= Pointe de Pen-Hir =

The memorial

The pointe de Pen-Hir (Breton – Beg Penn Hir) is a promontory of the Crozon peninsula in Brittany, to the south-west of Camaret-sur-Mer. On a clear day there are views to the Pointe du Raz and the islands of Sein and Ouessant and to Pointe Saint-Mathieu. The cliffs are as tall as 70 m high.

It is the site of the Monument to the Bretons of Free France, known as the Cross of Pen-Hir and inaugurated by General Charles de Gaulle in 1960. It is intended to bear witness to the group of Free French Bretons who founded Sao Breiz in Great Britain during the Second World War. It was created in 1949–1951 by architect Jean-Baptiste Mathon and sculptor Victor-François Bazin.

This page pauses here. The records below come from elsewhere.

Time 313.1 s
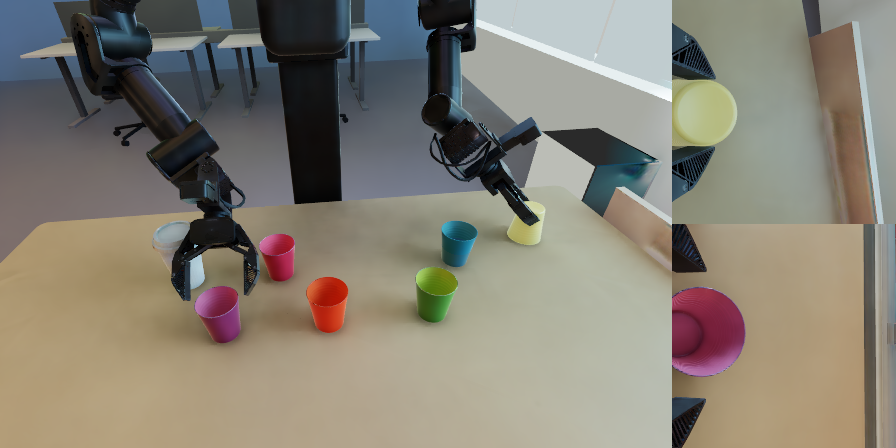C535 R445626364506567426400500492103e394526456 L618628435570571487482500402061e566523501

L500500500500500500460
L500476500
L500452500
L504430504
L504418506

« Aux Bretons de la France Libre – MCMXL – MCMXLV – La France a perdu une bataille, mais la France n'a pas perdu la guerre. Dans l'univers libre des forces immenses n'ont pas encore donné. Un jour ces forces écraseront l'ennemi. »

"To the Bretons of Free France – MCMXL – MCMXLV – France has lost a battle, but France has not lost the war. In the free world immense forces have not yet given up. One day these forces will crush the enemy."

On the back of the cross is an inscription in Breton, "Kentoc'h mervel eget em zaotra", taken from the motto of Brittany: "death rather than defilement".